Sulla stessa linea si è espresso il capo della Federazione metallurgica, Serhii Bilenky. Per il suo settore, l’aumento dei costi annuali sarà di circa 300 milioni di grivnie, circa sette milioni di euro. “Non possiamo sopportare un onere aggiuntivo così significativo”, ha sottolineato. Il provvedimento, però, per il momento non riguarderà i consumatori domestici, ha chiarito la NCRECP, quindi i costi di acqua calda e riscaldamento non subiranno variazioni.
All’aumento del prezzo del gas si aggiunge anche un altro aumento, quello dell’elettricità, il cui prezzo è quasi raddoppiato dal 1° giugno 2024, passando da 0,06 euro al kilowattora a 0,10 euro. E questo ha colpito tutti i consumatori. Il governo ha giustificato questa misura per contribuire a finanziare la riparazione delle infrastrutture elettriche gravemente danneggiate: le Nazioni Unite stimano che l’Ucraina ha perso il 60% della sua capacità di produzione di elettricità nei quasi tre anni di invasione russa su larga scala e, gli attacchi russi hanno causato danni per oltre 1 miliardo di dollari al settore energetico, secondo il ministro dell’Energia Herman Halushchenko.
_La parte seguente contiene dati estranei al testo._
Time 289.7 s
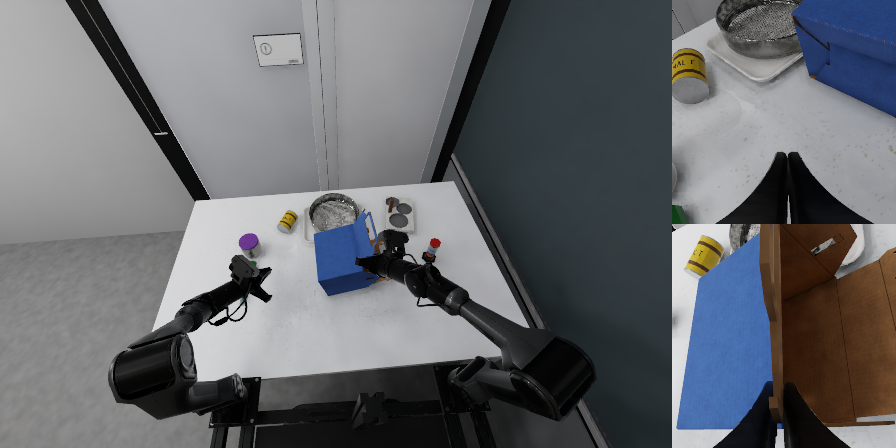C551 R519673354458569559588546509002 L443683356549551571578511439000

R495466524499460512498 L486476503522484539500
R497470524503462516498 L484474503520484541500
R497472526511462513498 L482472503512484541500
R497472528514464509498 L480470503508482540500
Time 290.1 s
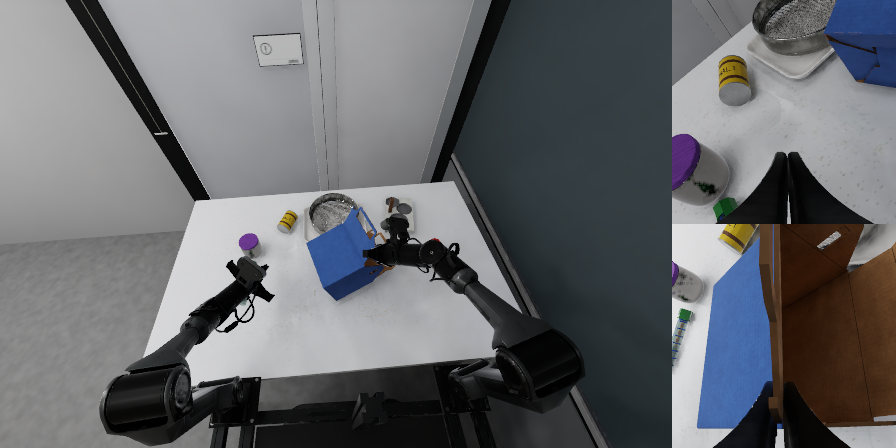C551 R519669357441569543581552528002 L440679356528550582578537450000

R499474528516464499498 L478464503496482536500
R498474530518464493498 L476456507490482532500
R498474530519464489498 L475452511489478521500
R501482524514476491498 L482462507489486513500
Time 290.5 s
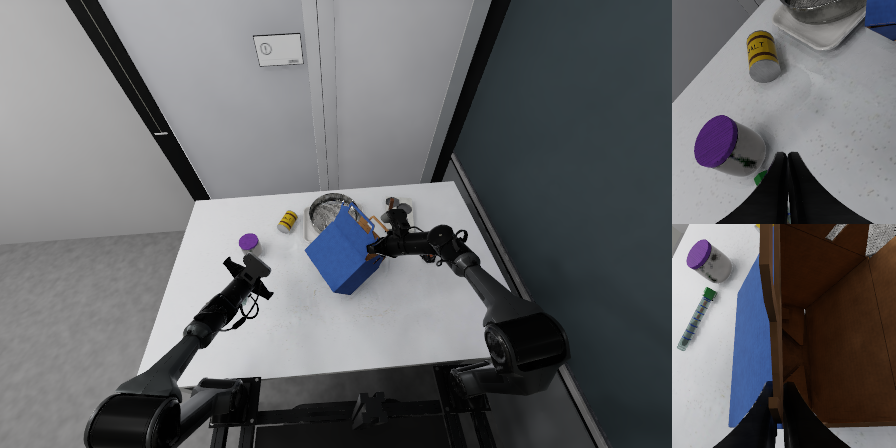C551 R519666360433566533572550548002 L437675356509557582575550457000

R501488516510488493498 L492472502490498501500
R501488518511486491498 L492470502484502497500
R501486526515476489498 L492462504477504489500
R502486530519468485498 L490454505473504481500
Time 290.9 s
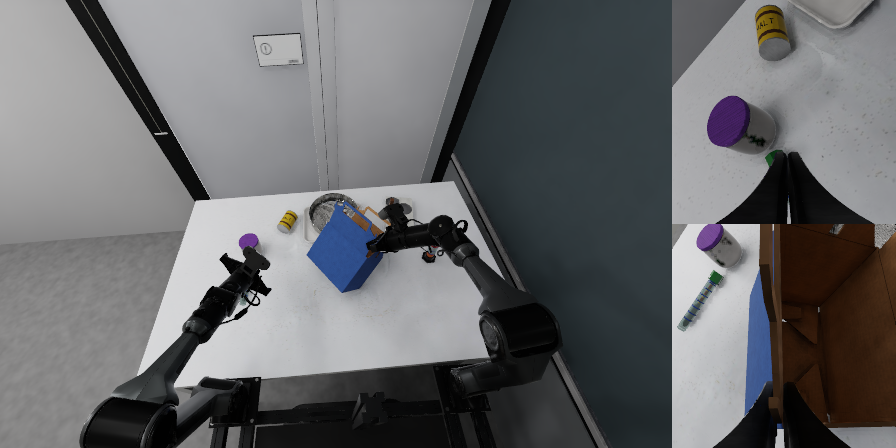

L’aumento delle tariffe elettriche è una questione molto delicata per il Governo. A causa della guerra, il tasso di povertà tra gli ucraini è salito alle stelle – secondo la Banca Mondiale, 1,8 milioni di persone, un terzo della popolazione, vivono in povertà – un quinto della popolazione ha perso il lavoro e almeno 3,7 milioni hanno subito una perdita di lavoro. aumento del costo della vita dopo essere stati costretti a lasciare la propria casa.
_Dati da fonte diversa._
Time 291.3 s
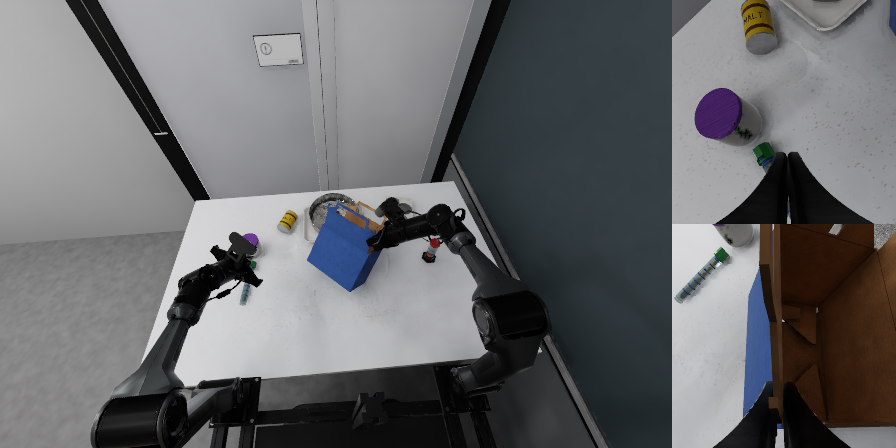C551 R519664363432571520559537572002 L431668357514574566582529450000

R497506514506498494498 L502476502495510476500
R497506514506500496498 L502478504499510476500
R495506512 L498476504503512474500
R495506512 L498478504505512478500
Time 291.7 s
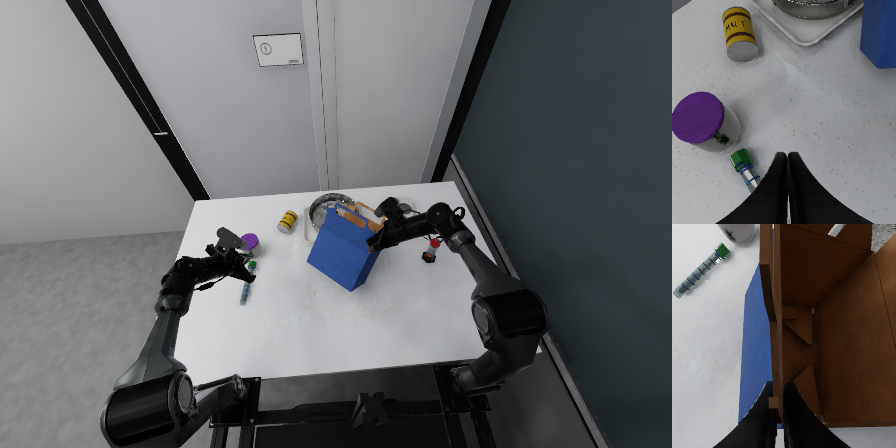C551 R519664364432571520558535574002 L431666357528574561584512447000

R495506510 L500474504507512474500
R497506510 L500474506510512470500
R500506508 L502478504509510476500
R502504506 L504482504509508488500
E quelle economiche non sono le uniche conseguenze per gli ucraini. Un altro effetto collaterale è che i gasdotti del paese diventano il bersaglio degli attacchi russi. Sebbene gli impianti di stoccaggio del gas e le infrastrutture elettriche siano già stati rimossi, i 38.600 chilometri della rete di gasdotti ucraini, una delle più grandi al mondo, sono stati risparmiati grazie al passaggio del gas russo. Proteggerli e ripararli se vengono bombardati creerà nuove sfide tecniche che renderebbero difficile riscaldare le case durante l’inverno, oltre a costi economici aggiuntivi per un Paese che ha già speso molti milioni per riparare i danni causati dalle bombe e dai missili. Russi.